Membership Inference Attacks on LLM-based Recommender Systems
Jiajie He 1, Min-Chun Chen 1, Xintong Chen 2, Xinyang Fang 3, Yuechun Gu 1, Keke Chen 1
Published on arXiv
2508.18665
Membership Inference Attack
OWASP ML Top 10 — ML04
Sensitive Information Disclosure
OWASP LLM Top 10 — LLM06
Key Finding
Inquiry and Poisoning attacks achieve significantly high membership inference advantages against LLM-based recommender systems, demonstrating that existing prompt-based defenses are insufficient.
ICL-RecSys MIA (Similarity, Memorization, Inquiry, Poisoning)
Novel technique introduced
Large language models (LLMs) based recommender systems (RecSys) can adapt to different domains flexibly. It utilizes in-context learning (ICL), i.e., prompts, to customize the recommendation functions, which include sensitive historical user-specific item interactions, encompassing implicit feedback such as clicked items and explicit product reviews. Such private information may be exposed by novel privacy attacks. However, no study has been conducted on this important issue. We design several membership inference attacks (MIAs) aimed to revealing whether system prompts include victims' historical interactions. The attacks are \emph{Similarity, Memorization, Inquiry, and Poisoning attacks}, each utilizing unique features of LLMs or RecSys. We have carefully evaluated them on five of the latest open-source LLMs and three well-known RecSys benchmark datasets. The results confirm that the MIA threat to LLM RecSys is realistic: inquiry and poisoning attacks show significantly high attack advantages.
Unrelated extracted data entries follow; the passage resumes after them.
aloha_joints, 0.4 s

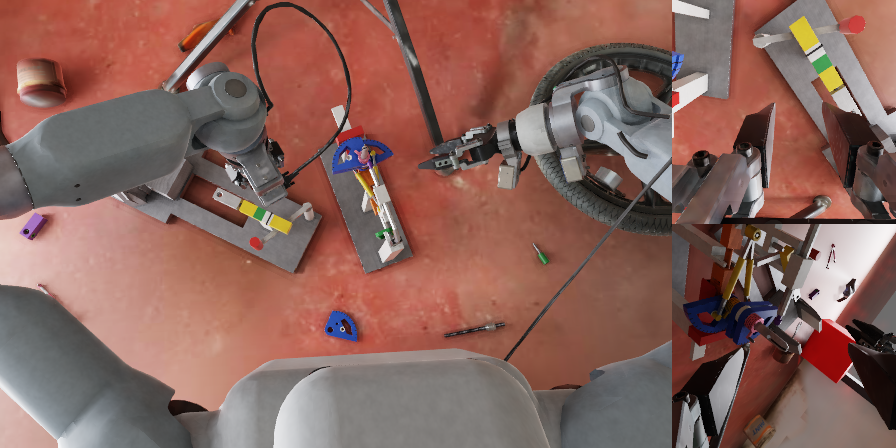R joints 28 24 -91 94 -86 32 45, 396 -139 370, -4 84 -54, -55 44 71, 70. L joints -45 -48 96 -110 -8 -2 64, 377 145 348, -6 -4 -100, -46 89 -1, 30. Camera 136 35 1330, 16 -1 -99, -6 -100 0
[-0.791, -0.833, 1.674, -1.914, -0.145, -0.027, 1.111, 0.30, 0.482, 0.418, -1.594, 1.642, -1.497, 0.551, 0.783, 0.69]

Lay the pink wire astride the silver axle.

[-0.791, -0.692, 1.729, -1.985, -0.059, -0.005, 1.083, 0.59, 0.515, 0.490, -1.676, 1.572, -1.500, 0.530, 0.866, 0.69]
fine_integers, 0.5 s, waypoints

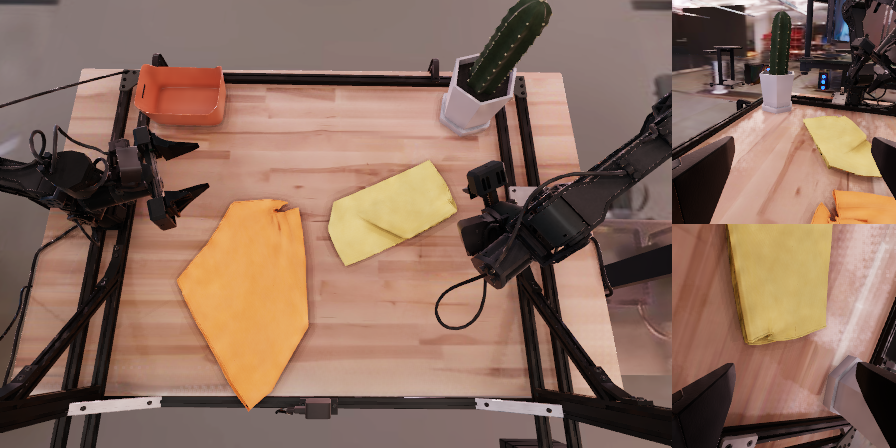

We also discussed possible methods to mitigate such MIA threats. We have also analyzed the factors affecting these attacks, such as the number of shots in system prompts, the position of the victim in the shots, the number of poisoning items in the prompt,etc.
Key Contributions
- Four novel MIA methods (Similarity, Memorization, Inquiry, Poisoning) tailored to the unique properties of ICL-based LLM recommender systems, where attack targets are few-shot user interactions in system prompts rather than model training data.
- Empirical evaluation across five open-source LLMs and three RecSys benchmark datasets confirming that Inquiry and Poisoning attacks achieve significantly high attack advantages.
- Analysis of factors affecting MIA success (number of prompt shots, victim position, number of poisoning items) and discussion of mitigation strategies.
🛡️ Threat Analysis
Paper's primary contribution is four distinct membership inference attacks (Similarity, Memorization, Inquiry, Poisoning) designed to determine whether specific user-item interactions are included in LLM system prompts — binary membership inference is the core threat model.